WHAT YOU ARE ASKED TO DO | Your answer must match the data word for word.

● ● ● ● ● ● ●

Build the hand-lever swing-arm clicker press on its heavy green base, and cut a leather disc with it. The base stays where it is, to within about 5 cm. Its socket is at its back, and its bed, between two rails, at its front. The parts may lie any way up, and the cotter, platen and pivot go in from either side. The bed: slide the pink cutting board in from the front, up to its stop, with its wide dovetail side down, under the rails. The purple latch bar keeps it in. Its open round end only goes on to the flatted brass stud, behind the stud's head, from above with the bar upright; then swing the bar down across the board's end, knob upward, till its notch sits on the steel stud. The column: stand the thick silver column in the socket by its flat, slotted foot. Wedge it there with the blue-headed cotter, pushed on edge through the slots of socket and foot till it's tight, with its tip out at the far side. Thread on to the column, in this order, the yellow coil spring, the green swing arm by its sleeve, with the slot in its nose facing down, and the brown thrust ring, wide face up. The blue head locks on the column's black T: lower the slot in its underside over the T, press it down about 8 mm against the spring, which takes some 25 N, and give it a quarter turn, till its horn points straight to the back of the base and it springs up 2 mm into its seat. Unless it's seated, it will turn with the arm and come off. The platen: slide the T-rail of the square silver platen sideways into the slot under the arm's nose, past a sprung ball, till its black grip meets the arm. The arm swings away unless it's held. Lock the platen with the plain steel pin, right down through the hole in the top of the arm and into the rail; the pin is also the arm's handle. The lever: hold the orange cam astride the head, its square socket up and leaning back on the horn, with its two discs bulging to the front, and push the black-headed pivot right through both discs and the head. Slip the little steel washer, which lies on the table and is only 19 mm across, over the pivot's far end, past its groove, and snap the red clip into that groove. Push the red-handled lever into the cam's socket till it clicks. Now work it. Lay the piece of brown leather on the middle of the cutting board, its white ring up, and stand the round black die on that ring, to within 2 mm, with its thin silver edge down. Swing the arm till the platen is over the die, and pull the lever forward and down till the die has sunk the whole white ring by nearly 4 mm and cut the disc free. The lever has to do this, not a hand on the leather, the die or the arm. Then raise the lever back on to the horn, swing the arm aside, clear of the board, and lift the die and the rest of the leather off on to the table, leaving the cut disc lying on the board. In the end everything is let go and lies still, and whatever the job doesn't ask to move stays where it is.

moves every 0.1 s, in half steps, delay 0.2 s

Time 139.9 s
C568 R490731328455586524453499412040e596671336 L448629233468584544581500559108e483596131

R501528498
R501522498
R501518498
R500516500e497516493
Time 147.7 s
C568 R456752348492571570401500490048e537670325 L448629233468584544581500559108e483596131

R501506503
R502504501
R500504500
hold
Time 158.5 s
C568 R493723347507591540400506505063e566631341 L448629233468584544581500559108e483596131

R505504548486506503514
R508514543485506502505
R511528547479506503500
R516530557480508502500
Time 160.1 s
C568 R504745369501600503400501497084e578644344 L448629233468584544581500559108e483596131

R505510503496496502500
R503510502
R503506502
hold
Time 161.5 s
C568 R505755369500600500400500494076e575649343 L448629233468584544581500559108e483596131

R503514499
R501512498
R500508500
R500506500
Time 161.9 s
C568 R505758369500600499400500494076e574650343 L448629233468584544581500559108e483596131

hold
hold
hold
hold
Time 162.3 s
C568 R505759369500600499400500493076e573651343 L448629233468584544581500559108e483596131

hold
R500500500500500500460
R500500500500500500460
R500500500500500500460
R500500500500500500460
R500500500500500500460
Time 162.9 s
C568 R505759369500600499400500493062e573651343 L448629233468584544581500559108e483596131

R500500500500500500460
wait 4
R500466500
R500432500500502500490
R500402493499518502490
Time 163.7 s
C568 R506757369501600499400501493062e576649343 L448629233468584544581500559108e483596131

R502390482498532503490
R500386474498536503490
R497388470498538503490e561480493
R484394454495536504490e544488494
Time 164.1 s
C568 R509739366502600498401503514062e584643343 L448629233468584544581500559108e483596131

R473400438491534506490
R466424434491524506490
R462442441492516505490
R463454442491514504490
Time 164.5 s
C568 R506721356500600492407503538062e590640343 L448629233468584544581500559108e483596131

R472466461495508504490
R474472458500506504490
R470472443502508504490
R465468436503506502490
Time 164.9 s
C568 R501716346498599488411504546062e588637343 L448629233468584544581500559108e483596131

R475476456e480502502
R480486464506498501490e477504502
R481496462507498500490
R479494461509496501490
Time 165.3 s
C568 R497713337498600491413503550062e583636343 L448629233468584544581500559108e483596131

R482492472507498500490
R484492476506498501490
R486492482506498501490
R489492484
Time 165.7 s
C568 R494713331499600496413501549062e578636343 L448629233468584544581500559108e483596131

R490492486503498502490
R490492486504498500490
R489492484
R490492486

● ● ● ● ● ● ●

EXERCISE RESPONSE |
Build the hand-lever swing-arm clicker press on its heavy green base, and cut a leather disc with it. The base stays where it is, to within about 5 cm. Its socket is at its back, and its bed, between two rails, at its front. The parts may lie any way up, and the cotter, platen and pivot go in from either side. The bed: slide the pink cutting board in from the front, up to its stop, with its wide dovetail side down, under the rails. The purple latch bar keeps it in. Its open round end only goes on to the flatted brass stud, behind the stud's head, from above with the bar upright; then swing the bar down across the board's end, knob upward, till its notch sits on the steel stud. The column: stand the thick silver column in the socket by its flat, slotted foot. Wedge it there with the blue-headed cotter, pushed on edge through the slots of socket and foot till it's tight, with its tip out at the far side. Thread on to the column, in this order, the yellow coil spring, the green swing arm by its sleeve, with the slot in its nose facing down, and the brown thrust ring, wide face up. The blue head locks on the column's black T: lower the slot in its underside over the T, press it down about 8 mm against the spring, which takes some 25 N, and give it a quarter turn, till its horn points straight to the back of the base and it springs up 2 mm into its seat. Unless it's seated, it will turn with the arm and come off. The platen: slide the T-rail of the square silver platen sideways into the slot under the arm's nose, past a sprung ball, till its black grip meets the arm. The arm swings away unless it's held. Lock the platen with the plain steel pin, right down through the hole in the top of the arm and into the rail; the pin is also the arm's handle. The lever: hold the orange cam astride the head, its square socket up and leaning back on the horn, with its two discs bulging to the front, and push the black-headed pivot right through both discs and the head. Slip the little steel washer, which lies on the table and is only 19 mm across, over the pivot's far end, past its groove, and snap the red clip into that groove. Push the red-handled lever into the cam's socket till it clicks. Now work it. Lay the piece of brown leather on the middle of the cutting board, its white ring up, and stand the round black die on that ring, to within 2 mm, with its thin silver edge down. Swing the arm till the platen is over the die, and pull the lever forward and down till the die has sunk the whole white ring by nearly 4 mm and cut the disc free. The lever has to do this, not a hand on the leather, the die or the arm. Then raise the lever back on to the horn, swing the arm aside, clear of the board, and lift the die and the rest of the leather off on to the table, leaving the cut disc lying on the board. In the end everything is let go and lies still, and whatever the job doesn't ask to move stays where it is.

moves every 0.1 s, in half steps, delay 0.2 s

Time 139.9 s
C568 R490731328455586524453499412040e596671336 L448629233468584544581500559108e483596131

R501528498
R501522498
R501518498
R500516500e497516493
Time 147.7 s
C568 R456752348492571570401500490048e537670325 L448629233468584544581500559108e483596131

R501506503
R502504501
R500504500
hold
Time 158.5 s
C568 R493723347507591540400506505063e566631341 L448629233468584544581500559108e483596131

R505504548486506503514
R508514543485506502505
R511528547479506503500
R516530557480508502500
Time 160.1 s
C568 R504745369501600503400501497084e578644344 L448629233468584544581500559108e483596131

R505510503496496502500
R503510502
R503506502
hold
Time 161.5 s
C568 R505755369500600500400500494076e575649343 L448629233468584544581500559108e483596131

R503514499
R501512498
R500508500
R500506500
Time 161.9 s
C568 R505758369500600499400500494076e574650343 L448629233468584544581500559108e483596131

hold
hold
hold
hold
Time 162.3 s
C568 R505759369500600499400500493076e573651343 L448629233468584544581500559108e483596131

hold
R500500500500500500460
R500500500500500500460
R500500500500500500460
R500500500500500500460
R500500500500500500460
Time 162.9 s
C568 R505759369500600499400500493062e573651343 L448629233468584544581500559108e483596131

R500500500500500500460
wait 4
R500466500
R500432500500502500490
R500402493499518502490
Time 163.7 s
C568 R506757369501600499400501493062e576649343 L448629233468584544581500559108e483596131

R502390482498532503490
R500386474498536503490
R497388470498538503490e561480493
R484394454495536504490e544488494
Time 164.1 s
C568 R509739366502600498401503514062e584643343 L448629233468584544581500559108e483596131

R473400438491534506490
R466424434491524506490
R462442441492516505490
R463454442491514504490
Time 164.5 s
C568 R506721356500600492407503538062e590640343 L448629233468584544581500559108e483596131

R472466461495508504490
R474472458500506504490
R470472443502508504490
R465468436503506502490
Time 164.9 s
C568 R501716346498599488411504546062e588637343 L448629233468584544581500559108e483596131

R475476456e480502502
R480486464506498501490e477504502
R481496462507498500490
R479494461509496501490
Time 165.3 s
C568 R497713337498600491413503550062e583636343 L448629233468584544581500559108e483596131

R482492472507498500490
R484492476506498501490
R486492482506498501490
R489492484
Time 165.7 s
C568 R494713331499600496413501549062e578636343 L448629233468584544581500559108e483596131

R490492486503498502490
R490492486504498500490
R489492484
R490492486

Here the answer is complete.